Ich habe die Tür geschlossen und betätige den Schalter rechts neben der Tür. Ein schwaches Licht flammt auf. Die Uhr wird mechanisch betrieben, das Uhrwerk befindet sich in einer kleinen Kammer hinter dem riesigen Ziffernblatt, das auf dem Gang des siebten Stockwerks an der Wand hängt. Es ist kühl hier. Ich setze mich auf den alten Schemel, den irgendjemand vor langer Zeit in einer Ecke der Kammer abgestellt hat. Ein dreibeiniger Schemel aus Eisen, mit einer hölzernen Sitzfläche, die in der Mitte einen Riss hat. Ich beobachte das Uhrwerk und lausche auf das regelmäßige Ticken. Ein beruhigendes Geräusch. Die Räder des Uhrwerks greifen ineinander, alles arbeitet miteinander, nichts gegeneinander. Mit ruhiger Bewegung dreht sich das Rad der Hemmung bei jeder Schwingung des Pendels um einen Zahn weiter.

Das Ziffernblatt auf dem Gang hat einen Durchmesser von fast drei Metern. Römische Ziffern, der Stunden- und Minutenzeiger bauchige Pfeile, die langsam die Zeit abschreiten. Blickt man eine Weile auf das Ziffernblatt, erschrickt man beim plötzlichen Rucken des Minutenzeigers, wenn dieser ein kleines Stück weiter schreitet. Sieht man nur flüchtig hin, scheint es einem, als blicke man auf zwei vollkommen stillstehende Zeiger. Eigentlich ist der Zutritt zum Uhrwerkraum nur einigen Hausarbeitern, die die Uhr warten, gestattet. Jeden Morgen wird die Uhr aufgezogen. Einer der Haustechniker steigt die Treppe zur kleinen Kammer hinauf, öffnet die Tür, geht zum Uhrwerk und zieht die Gewichte hoch, indem er an einer Kurbel dreht. Die Uhr darf nicht stehen bleiben. Sie ist der Herzschlag des Gebäudes und auf den Hauptfluren im siebten Stock ist der Rhythmus ihres beständigen Tickens deutlich zu hören. Geht man die Seitengänge entlang und entfernt sich von der Uhr, wird das Geräusch nur unmerklich leiser. Der glatte Marmorboden reflektiert den Schall, sodass es zuweilen klingt, als komme das Geräusch aus dem Inneren des Gebäudes.

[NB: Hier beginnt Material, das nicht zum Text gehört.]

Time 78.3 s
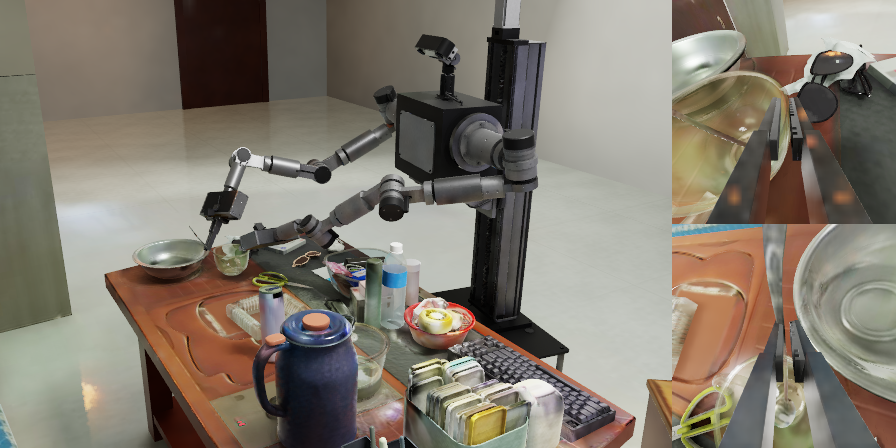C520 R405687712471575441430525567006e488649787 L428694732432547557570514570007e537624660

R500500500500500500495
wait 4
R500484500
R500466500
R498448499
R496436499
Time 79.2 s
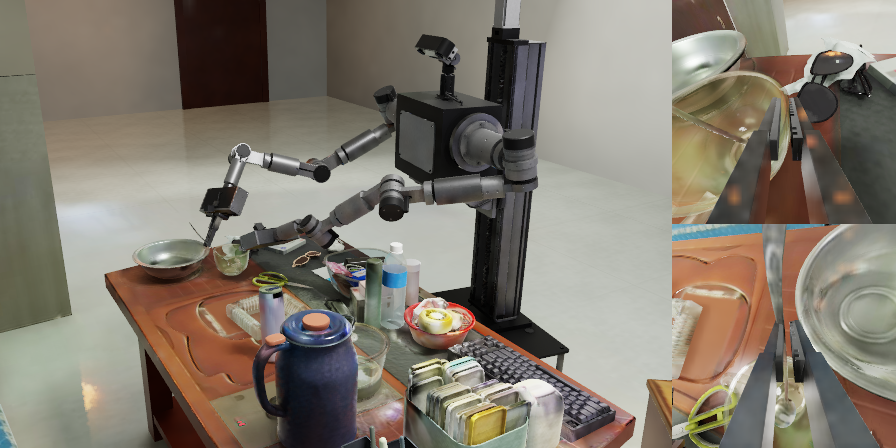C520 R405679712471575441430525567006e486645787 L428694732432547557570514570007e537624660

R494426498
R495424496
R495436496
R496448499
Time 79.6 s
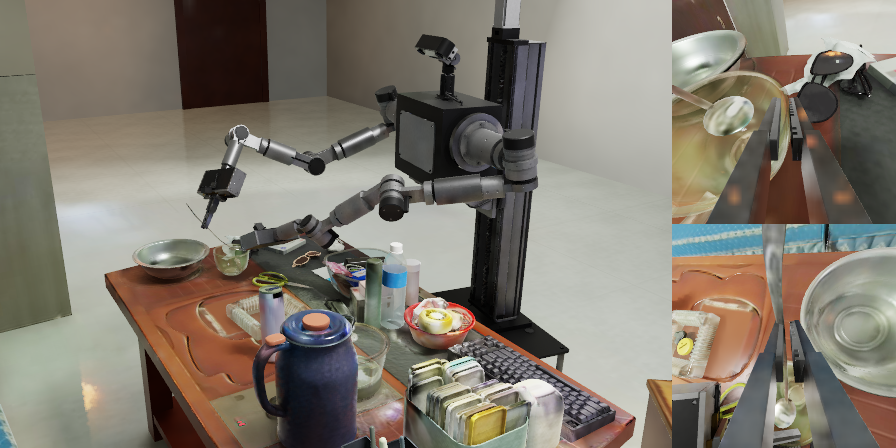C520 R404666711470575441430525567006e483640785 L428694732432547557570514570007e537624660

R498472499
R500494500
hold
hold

Einmal habe ich einen neuen Kollegen die seitlichen Treppenaufgänge bis in den siebten Stock hinaufgeführt und bin mit ihm über den langen Gang zur Uhr hin gelaufen. Er hat das Ziffernblatt, das flach an der Wand hängt, aus der Entfernung nicht gesehen, aber das lauter werdende Ticktack beunruhigte ihn. Er blickte nach rechts und links und sah nach oben zur Decke. Erst als wir an die große Haupttreppe gelangten, entdeckte er die Uhr.

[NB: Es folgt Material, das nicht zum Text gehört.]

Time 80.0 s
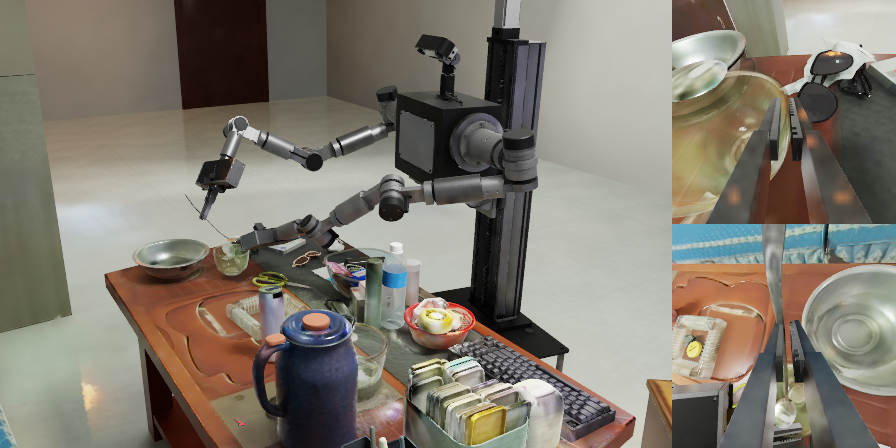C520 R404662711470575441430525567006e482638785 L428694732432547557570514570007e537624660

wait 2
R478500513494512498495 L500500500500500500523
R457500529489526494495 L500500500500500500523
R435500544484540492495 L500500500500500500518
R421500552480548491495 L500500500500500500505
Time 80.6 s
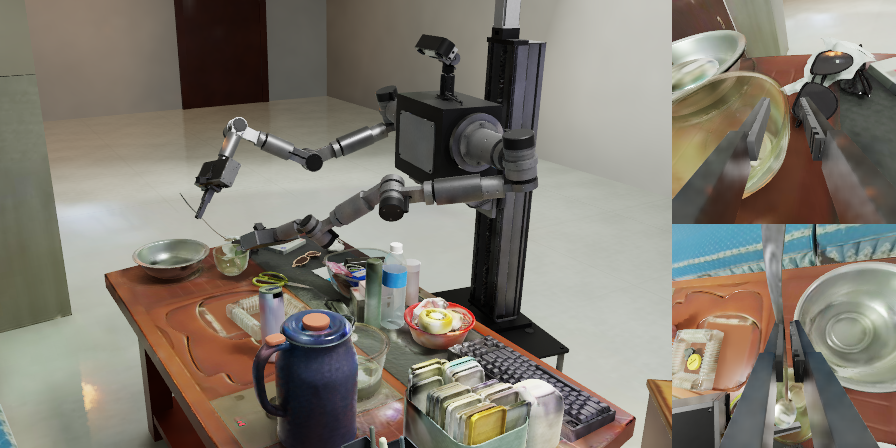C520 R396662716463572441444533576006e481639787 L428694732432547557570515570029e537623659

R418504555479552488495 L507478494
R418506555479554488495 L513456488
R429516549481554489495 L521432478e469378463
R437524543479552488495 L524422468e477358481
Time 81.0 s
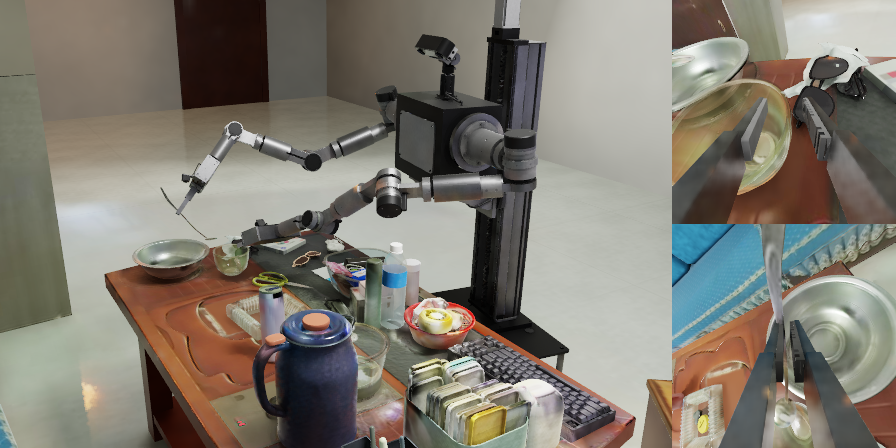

Schweigend blieb er vor ihr stehen und blickte minutenlang zu ihr hoch. Mit ihrem Pulsieren im Rücken stiegen wir die Haupttreppe hinab. Im sechsten Stock wirkt es weiter entfernt, doch es ist noch deutlich zu hören. In den Seitengängen wird es zu einer bloßen Ahnung. Steigt man auf der Haupttreppe weiter hinab, bleibt es bis ins Foyer leise zu hören. Die Schallwellen fallen durch den leeren Raum neben der Haupttreppe hinab wie ein schmaler Wasserfall, der sich an den Verbindungstreppen bricht. Das Geräusch der Uhr gehört so selbstverständlich zu diesem Gebäude wie der eigene Atemrhythmus zum Körper.

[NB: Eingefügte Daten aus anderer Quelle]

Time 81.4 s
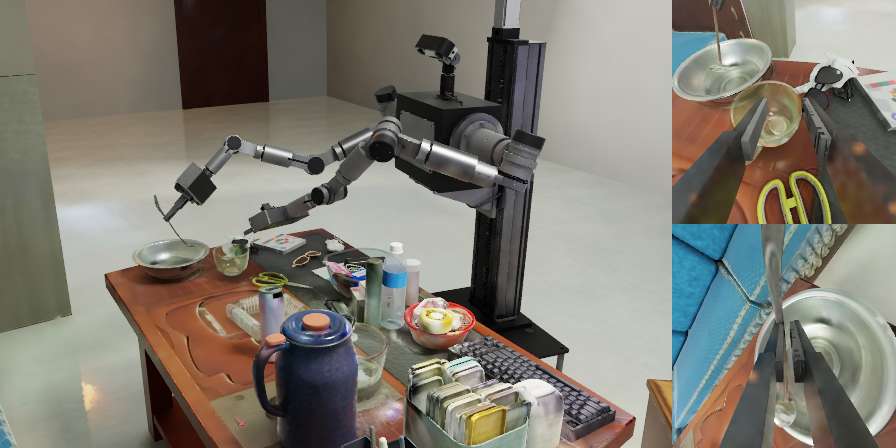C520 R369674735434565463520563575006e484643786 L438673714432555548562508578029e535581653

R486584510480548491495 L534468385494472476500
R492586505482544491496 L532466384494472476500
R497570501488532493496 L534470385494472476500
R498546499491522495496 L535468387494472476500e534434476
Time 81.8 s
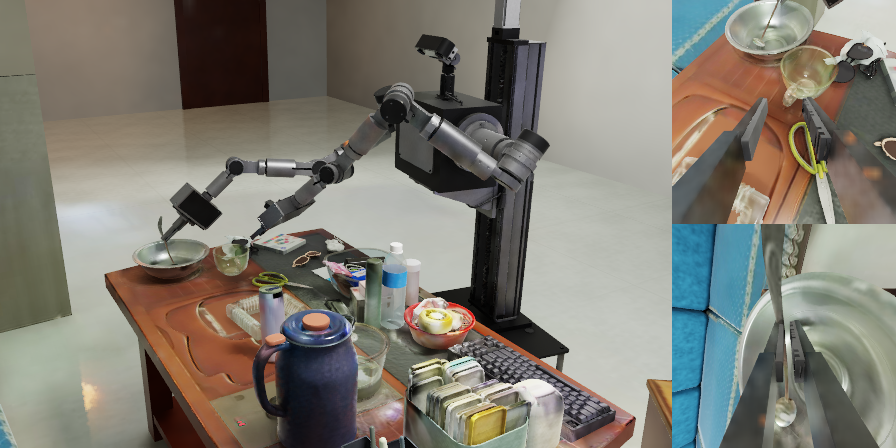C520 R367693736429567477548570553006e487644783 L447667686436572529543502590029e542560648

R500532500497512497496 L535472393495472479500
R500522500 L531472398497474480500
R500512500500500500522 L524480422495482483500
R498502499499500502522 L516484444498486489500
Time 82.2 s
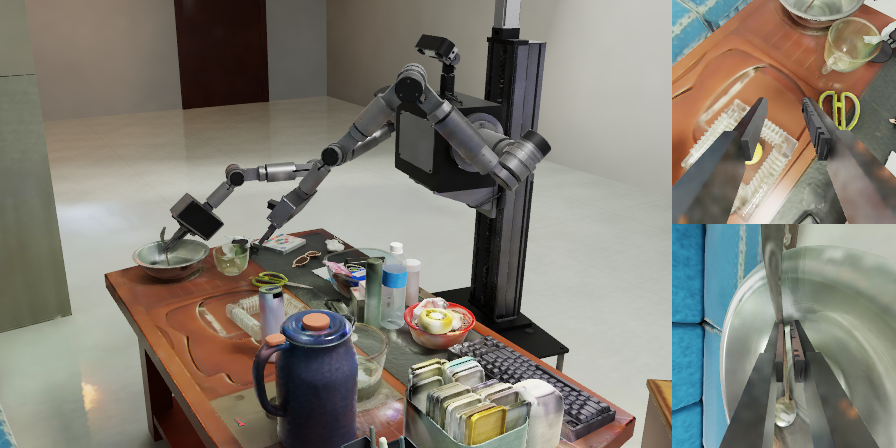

Es ist kälter geworden. Ich ziehe die Jacke eng um die Schultern. Die Maus raschelt in der Ecke herum. Manchmal füttere ich sie mit einem Stück Käse oder Brot. Ich lege es in die Ecke und sie kommt hervor, wenn ich fort bin oder ganz still auf dem Schemel sitze. Heute sucht sie vergeblich. Oft verharrt sie reglos, wenn sie gefressen hat, dann hören wir beide auf das Geräusch der Uhr. Der Kopfschmerz ist stärker geworden, wie ein Ring legt er sich um die Schläfen.